The sound can be changed in the whole listening area, and that of the Disappearance of the detected tone is a quantitative measure of the radiation intensity, to which the counter tube is exposed. He can z. B. on the knob of the resistor R2 must be written to. But it can also directly determine the radiation intensity written on the scale.

With simple Geiger instruments, usually only one is needed Dose rate to be determined quantitatively. In this case it is sufficient to use the oscillator set to a fixed frequency that corresponds to a tolerance dose of your choice, z. B. the Mutscheller dose.
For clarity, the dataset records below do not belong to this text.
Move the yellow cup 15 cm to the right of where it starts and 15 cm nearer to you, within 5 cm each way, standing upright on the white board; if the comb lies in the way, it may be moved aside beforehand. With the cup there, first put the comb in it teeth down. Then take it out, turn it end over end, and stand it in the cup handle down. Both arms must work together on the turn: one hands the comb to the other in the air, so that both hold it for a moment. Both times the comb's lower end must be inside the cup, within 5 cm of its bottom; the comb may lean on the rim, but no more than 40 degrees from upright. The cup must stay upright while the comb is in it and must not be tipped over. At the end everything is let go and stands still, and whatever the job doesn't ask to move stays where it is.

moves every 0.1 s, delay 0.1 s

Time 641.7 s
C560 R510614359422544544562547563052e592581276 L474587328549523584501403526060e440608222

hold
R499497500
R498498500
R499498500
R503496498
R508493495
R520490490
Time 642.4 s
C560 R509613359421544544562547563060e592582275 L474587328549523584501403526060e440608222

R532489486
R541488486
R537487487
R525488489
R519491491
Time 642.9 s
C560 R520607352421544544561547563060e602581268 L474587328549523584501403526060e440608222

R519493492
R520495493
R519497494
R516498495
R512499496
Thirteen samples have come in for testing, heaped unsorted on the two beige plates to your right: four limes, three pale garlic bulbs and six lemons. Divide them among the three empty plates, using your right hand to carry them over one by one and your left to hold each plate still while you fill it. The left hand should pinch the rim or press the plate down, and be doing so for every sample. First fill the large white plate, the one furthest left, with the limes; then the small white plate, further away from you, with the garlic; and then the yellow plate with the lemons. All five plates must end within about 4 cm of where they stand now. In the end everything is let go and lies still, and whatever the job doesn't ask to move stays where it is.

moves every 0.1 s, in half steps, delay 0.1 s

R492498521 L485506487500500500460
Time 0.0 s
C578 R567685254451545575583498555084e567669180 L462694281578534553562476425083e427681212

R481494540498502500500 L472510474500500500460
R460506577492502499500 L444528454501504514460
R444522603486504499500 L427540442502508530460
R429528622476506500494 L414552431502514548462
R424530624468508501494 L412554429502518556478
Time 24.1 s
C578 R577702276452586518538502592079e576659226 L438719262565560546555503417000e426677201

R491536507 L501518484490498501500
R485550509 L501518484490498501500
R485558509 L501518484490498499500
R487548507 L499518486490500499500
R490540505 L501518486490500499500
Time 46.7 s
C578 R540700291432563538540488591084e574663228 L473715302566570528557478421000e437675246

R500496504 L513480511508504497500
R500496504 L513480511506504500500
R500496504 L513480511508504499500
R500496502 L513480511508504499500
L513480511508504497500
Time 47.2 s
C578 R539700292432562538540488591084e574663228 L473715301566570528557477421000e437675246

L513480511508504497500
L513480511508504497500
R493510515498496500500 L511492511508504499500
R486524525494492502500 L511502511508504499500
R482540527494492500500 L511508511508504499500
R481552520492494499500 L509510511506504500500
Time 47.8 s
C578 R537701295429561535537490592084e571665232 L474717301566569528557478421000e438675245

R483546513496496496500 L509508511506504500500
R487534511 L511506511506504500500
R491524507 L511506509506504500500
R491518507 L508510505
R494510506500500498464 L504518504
If the statistical pulse sequence of the counter tube is like this it quickly becomes that the sound apparently - disappears, thus becomes inaudible, so becomes At this moment the tolerance dose has just been exceeded.

Claims (2)

PATENT CLAIMS: I. Counting method for the quantitative measurement of statistical Pulse trains, characterized in that these are a regular pulse train or a frequency is added, mixed in or modulated on, in such a way that at a certain pitch the sound disappears when listening, so that the pitch or the (; size! e of a switching element that determines it is a quantitative measure of the speed of the statistical pulse train or frequency becomes. 2. Counting method for the quantitative measurement of pulse trains or frequencies according to claim 1, characterized in thatz the measured statistical pulse sequence or frequency comes from a counter tube or scintillation counter and a certain one Radiation inks corresponds to sibät.